I turned around and left him standing there, alone in the dark. I didn't want to argue with him. I was tired of trying and trying, but... I think he was too far gone even then.

He was sick... and he was going to die if he didn't get help. It was out of his control, but Draco didn't realize that - that his problem was controlling him, not the other way around.

When I went to bed that night, I felt the slow despair in my soul.

I couldn't help my own brother. It was beyond my control. Draco was on his own in this one.

Problem was, I didn't think Draco realized it.


- Shinedown


A/N: I was actually going to cut Acheron's things out. But I'm leaving it in there for the hell of it. I'm bored, tired, and besides this chapter serves a purpose... more or less.... It gives you some information, anyway. See the "Citation/Disclaimer(s)/Reference" thing I've got below if you really want the explanation of this chapter.

Citation/Disclaimer(s)/Reference:

1. Again, continuing with the eating disorder Draco's got. In a lot of the fan fictions I've read that a character has an eating disorder, they don't really stress just how bad it is. Again, to the victim of the disorder, it makes perfect sense; it makes them feel better. It makes them feel happier. And as with Draco, it makes him feel like he's in control. That's actually one of the causes of anorexia or things like that. The stereotype is that anorexics believe they're fat. Not all of them, though. Some of them just have a need for control. Also, another thing, in some fan fictions the process of an eating disorder goes too fast. Anorexia, bulimia, whatever it is NOT cured in a day or a few weeks. It takes years. It takes years for it to be cured. And depending on how severe it is, it can take years before anyone notices the eating disorder. Especially when talking about a male with an eating disorder. If they don't realize it themselves, they won't catch it. The morality rate in males is higher than in females due to eating disorders like anorexia and bulimia because it's stereotyped as a "girl problem" and most doctors don't suspect it in a male. Ironically enough, the first person to ever be diagnosed with anorexia was a boy in England.

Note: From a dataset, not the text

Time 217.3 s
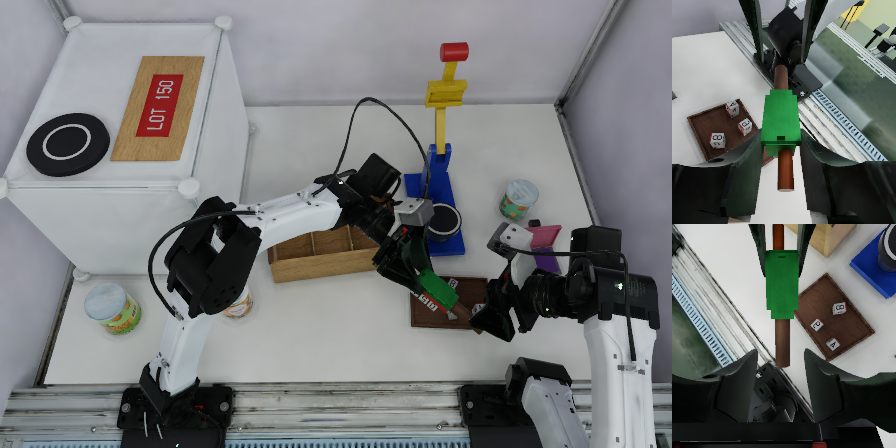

Again, I'm going to tell you as I write this, a lot of what I know might be outdated. Some of it might've been proven wrong. Medicine is changing constantly, and I haven't looked at anything about eating disorders in over a year. Most of this I already had, so... if you want to know, research it, because I'm NOT an expert on these things. I might be wrong in some of these things I'm saying. I'm just going with the research I've got.